Нэнси молча покивала, как учительница, похвалившая троечника за работу над ошибками. Впрочем, не исключено, что она просто считала петли.

— «Бетховен из них…»

— Мы уклоняемся от подснежников. К чему эти экскурсы о немцах?

— В продолжение темы германского поверья, — ответил Тедди.

— А получается, что ты призываешь простить немцев. Или так оно и есть? Ты сам-то простил?

Как сказать? Теоретически, наверное, да, но сердце-вещун говорило «нет». У Тедди не шли из головы мысли о погибших однополчанах. Мертвым, как демонам и ангелам, имя легион.
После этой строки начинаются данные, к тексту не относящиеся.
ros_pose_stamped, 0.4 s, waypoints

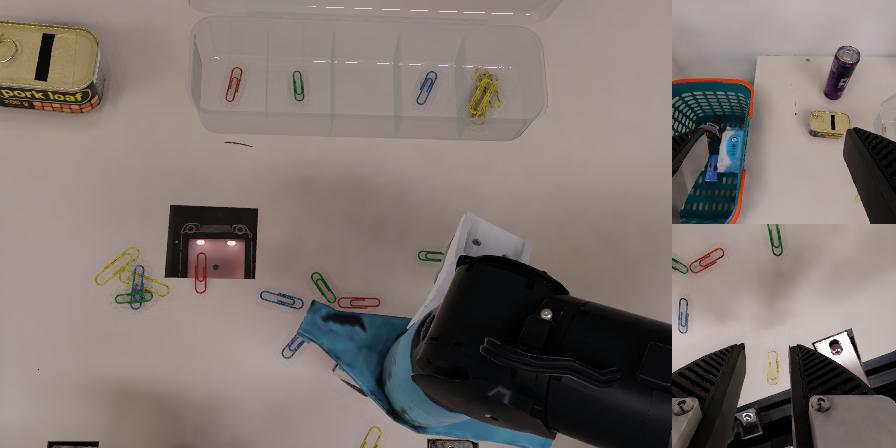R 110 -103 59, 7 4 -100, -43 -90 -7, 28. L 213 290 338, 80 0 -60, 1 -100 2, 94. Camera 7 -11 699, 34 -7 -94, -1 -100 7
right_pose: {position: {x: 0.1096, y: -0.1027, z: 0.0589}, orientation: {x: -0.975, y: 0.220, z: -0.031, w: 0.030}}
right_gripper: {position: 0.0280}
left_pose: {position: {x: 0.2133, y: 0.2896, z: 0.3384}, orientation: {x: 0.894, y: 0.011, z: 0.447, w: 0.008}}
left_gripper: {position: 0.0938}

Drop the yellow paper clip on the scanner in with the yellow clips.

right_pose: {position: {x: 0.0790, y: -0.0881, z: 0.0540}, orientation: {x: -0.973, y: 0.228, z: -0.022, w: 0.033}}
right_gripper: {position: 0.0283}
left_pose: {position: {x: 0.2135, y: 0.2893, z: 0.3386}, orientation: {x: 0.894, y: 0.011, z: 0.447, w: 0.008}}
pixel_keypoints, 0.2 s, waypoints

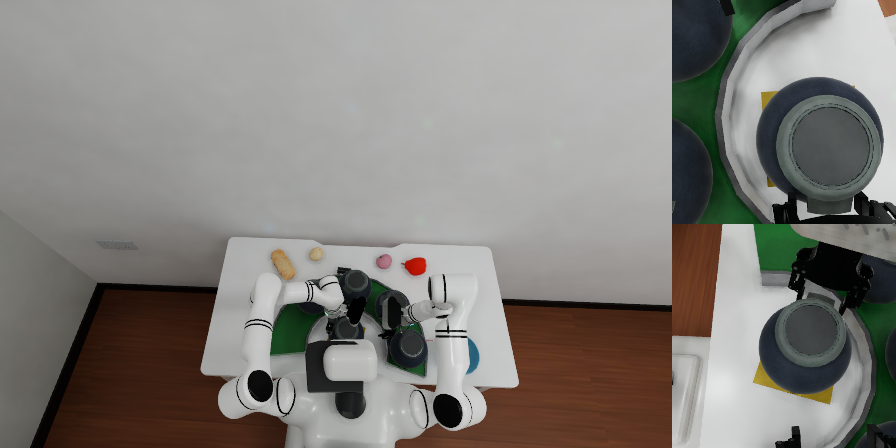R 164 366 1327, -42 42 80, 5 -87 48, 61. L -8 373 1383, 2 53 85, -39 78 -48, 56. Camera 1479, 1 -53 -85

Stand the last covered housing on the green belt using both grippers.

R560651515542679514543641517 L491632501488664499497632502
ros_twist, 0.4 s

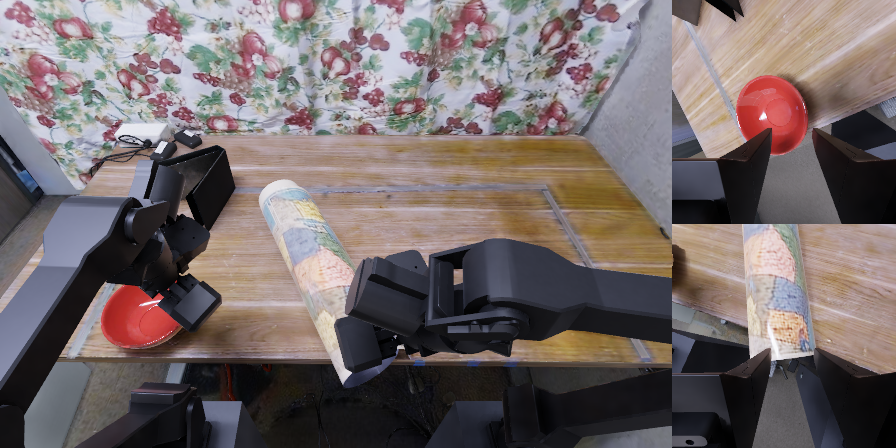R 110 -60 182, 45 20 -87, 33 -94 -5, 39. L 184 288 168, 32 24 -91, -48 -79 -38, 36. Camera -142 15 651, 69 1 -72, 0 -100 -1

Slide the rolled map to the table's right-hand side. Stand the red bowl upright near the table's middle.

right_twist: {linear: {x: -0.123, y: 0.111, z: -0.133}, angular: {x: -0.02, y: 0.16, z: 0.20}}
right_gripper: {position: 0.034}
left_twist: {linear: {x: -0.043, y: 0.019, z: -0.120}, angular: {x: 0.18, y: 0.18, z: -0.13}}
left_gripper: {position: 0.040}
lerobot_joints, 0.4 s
Для него война закончилась три года назад. Последний год он провел hors de combat[10] в лагере для военнопленных вблизи польской границы. Выбросившись с парашютом из горящего самолета над территорией Германии, он сломал лодыжку и не смог избежать плена. Самолет его, нащупанный лучом прожектора, был сбит зенитным огнем в ходе того жуткого налета на Нюрнберг. Тогда он еще этого не знал, но для бомбардировочной авиации это была самая скверная ночь войны: потери составили девяносто шесть самолетов и пятьсот сорок человек убитыми — больше, чем во всей битве за Британию. Но к тому времени, когда он добрался до дому, все это было уже далеко и не ново; Нюрнберг практически никто не вспоминал.